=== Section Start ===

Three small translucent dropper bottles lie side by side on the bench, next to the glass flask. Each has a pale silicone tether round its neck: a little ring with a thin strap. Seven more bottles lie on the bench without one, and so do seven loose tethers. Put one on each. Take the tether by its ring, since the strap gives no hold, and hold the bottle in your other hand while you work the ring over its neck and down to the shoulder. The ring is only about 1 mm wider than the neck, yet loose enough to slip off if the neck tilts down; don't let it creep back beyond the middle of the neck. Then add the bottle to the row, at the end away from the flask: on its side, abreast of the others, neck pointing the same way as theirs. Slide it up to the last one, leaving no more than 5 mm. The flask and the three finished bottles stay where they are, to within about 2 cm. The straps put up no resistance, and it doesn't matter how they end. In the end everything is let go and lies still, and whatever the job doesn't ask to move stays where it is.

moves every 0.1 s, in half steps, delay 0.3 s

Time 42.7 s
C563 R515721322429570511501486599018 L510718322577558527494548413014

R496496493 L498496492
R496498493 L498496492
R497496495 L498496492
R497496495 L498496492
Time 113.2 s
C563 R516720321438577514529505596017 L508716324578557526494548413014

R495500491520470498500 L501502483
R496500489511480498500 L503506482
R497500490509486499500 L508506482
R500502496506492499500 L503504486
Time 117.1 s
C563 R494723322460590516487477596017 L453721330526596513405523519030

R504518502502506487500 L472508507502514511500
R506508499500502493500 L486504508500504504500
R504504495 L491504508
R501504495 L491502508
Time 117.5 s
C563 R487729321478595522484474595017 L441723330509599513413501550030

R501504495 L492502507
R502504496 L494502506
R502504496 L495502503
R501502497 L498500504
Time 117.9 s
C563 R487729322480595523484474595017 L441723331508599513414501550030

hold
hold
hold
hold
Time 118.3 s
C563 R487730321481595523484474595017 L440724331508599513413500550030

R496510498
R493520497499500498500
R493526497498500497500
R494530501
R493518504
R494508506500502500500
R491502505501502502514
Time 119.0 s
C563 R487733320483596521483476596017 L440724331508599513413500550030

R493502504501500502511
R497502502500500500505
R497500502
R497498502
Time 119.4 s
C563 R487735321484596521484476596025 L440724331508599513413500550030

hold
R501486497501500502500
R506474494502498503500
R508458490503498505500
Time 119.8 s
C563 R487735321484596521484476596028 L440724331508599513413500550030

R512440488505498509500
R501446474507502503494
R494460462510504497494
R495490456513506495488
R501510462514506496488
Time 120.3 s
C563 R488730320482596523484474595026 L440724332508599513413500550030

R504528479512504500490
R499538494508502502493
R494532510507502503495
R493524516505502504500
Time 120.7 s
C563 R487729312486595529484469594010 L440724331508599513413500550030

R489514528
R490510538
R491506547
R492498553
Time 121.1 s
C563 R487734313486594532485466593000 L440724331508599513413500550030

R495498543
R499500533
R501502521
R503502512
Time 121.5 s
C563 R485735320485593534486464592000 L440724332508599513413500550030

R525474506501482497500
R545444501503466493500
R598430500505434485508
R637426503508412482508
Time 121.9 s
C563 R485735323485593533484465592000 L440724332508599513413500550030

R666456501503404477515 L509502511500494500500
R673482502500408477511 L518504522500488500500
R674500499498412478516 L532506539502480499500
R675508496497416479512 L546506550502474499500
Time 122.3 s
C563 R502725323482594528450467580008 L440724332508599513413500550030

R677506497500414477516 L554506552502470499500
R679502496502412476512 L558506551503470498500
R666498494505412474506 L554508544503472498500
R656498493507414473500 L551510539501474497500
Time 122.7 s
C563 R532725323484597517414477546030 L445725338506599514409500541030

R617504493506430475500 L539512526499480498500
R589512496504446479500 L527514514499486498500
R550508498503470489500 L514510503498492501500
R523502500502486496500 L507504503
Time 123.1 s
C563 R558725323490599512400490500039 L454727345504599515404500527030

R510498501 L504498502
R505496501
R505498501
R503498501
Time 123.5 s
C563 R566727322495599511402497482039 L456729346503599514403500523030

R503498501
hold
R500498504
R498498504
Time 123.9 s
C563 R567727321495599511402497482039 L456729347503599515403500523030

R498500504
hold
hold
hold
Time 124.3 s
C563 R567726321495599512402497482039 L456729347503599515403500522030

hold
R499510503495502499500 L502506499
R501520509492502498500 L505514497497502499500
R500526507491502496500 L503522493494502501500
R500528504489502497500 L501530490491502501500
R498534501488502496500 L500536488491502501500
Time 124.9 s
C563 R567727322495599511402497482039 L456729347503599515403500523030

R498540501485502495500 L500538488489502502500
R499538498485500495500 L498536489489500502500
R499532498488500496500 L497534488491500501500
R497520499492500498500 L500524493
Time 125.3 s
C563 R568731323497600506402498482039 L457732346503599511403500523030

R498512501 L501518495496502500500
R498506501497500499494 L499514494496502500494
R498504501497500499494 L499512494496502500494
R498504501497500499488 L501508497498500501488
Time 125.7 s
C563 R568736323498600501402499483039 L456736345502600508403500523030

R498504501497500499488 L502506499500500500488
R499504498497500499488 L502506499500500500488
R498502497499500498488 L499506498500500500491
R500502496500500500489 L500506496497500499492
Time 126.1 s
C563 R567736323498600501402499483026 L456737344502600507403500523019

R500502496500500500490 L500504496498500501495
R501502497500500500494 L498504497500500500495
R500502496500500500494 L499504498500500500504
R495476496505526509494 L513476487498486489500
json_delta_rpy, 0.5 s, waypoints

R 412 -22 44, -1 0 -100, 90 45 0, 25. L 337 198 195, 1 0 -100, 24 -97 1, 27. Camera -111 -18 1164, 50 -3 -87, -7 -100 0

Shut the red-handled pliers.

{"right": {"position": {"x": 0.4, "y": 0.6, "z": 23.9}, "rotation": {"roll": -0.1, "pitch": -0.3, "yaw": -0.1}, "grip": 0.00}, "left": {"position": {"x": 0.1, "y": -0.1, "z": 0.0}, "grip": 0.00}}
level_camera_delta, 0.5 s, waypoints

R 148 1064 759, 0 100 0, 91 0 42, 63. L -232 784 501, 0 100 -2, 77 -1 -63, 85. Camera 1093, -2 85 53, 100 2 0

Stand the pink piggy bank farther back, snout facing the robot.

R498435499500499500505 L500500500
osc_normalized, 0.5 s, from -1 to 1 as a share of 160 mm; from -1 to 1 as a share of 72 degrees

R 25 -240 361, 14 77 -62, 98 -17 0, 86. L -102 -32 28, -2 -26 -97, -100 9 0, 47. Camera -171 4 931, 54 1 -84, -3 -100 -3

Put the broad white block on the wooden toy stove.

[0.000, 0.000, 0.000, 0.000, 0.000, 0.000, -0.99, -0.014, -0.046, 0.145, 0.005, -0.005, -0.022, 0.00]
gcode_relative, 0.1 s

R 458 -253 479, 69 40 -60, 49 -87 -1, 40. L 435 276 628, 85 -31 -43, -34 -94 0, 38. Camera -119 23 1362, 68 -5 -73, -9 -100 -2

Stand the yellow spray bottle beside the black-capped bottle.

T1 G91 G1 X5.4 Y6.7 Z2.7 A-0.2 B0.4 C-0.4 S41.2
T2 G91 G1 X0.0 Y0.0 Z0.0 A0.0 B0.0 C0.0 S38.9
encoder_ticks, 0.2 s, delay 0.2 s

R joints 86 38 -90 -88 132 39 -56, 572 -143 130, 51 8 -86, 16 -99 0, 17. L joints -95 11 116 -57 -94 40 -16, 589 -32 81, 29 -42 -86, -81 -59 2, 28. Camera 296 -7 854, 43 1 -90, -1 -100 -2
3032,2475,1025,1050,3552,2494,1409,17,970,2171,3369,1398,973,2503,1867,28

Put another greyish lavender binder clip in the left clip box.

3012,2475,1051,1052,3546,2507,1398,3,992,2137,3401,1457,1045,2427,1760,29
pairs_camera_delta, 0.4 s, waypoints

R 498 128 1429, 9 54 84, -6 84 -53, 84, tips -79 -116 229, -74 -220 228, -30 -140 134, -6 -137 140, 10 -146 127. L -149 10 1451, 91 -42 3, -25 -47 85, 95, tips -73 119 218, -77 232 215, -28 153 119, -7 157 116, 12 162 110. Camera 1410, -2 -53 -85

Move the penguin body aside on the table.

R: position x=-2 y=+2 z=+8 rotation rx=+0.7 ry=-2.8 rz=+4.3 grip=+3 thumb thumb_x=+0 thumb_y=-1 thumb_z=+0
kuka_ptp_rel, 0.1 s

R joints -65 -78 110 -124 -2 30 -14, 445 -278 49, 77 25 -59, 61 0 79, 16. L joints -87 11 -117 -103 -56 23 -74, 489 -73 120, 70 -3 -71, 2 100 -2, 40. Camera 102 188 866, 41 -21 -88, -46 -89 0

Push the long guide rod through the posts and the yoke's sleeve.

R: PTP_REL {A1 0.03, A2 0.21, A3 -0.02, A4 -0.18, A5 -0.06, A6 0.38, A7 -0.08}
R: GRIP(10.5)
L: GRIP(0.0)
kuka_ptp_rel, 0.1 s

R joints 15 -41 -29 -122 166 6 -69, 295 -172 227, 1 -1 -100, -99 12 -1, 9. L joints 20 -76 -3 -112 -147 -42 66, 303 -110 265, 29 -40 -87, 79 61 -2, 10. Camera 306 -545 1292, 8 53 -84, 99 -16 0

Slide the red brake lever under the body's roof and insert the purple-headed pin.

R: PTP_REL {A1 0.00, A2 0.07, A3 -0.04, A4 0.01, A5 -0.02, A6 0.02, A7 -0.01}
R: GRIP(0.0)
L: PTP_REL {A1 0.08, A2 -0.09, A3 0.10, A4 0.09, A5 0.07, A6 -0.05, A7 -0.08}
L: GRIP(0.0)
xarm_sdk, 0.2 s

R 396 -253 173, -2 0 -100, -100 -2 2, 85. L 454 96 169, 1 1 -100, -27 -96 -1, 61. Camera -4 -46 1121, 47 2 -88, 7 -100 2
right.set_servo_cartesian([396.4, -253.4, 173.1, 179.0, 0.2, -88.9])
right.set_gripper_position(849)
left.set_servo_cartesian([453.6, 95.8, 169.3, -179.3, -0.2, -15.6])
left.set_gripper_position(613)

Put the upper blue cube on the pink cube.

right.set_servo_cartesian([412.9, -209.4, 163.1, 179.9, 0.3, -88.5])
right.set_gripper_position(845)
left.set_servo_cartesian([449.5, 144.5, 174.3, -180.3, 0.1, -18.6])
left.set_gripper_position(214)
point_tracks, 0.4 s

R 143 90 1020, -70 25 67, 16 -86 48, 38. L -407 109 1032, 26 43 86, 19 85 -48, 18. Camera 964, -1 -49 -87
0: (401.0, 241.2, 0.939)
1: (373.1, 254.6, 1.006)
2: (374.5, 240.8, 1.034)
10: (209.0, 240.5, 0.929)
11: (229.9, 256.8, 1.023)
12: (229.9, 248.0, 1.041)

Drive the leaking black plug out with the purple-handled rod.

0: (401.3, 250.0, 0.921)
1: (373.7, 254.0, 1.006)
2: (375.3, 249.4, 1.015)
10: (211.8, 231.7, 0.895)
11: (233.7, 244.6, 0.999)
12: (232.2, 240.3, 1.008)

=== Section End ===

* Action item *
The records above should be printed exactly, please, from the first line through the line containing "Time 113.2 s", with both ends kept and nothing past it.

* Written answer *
Three small translucent dropper bottles lie side by side on the bench, next to the glass flask. Each has a pale silicone tether round its neck: a little ring with a thin strap. Seven more bottles lie on the bench without one, and so do seven loose tethers. Put one on each. Take the tether by its ring, since the strap gives no hold, and hold the bottle in your other hand while you work the ring over its neck and down to the shoulder. The ring is only about 1 mm wider than the neck, yet loose enough to slip off if the neck tilts down; don't let it creep back beyond the middle of the neck. Then add the bottle to the row, at the end away from the flask: on its side, abreast of the others, neck pointing the same way as theirs. Slide it up to the last one, leaving no more than 5 mm. The flask and the three finished bottles stay where they are, to within about 2 cm. The straps put up no resistance, and it doesn't matter how they end. In the end everything is let go and lies still, and whatever the job doesn't ask to move stays where it is.

moves every 0.1 s, in half steps, delay 0.3 s

Time 42.7 s
C563 R515721322429570511501486599018 L510718322577558527494548413014

R496496493 L498496492
R496498493 L498496492
R497496495 L498496492
R497496495 L498496492
Time 113.2 s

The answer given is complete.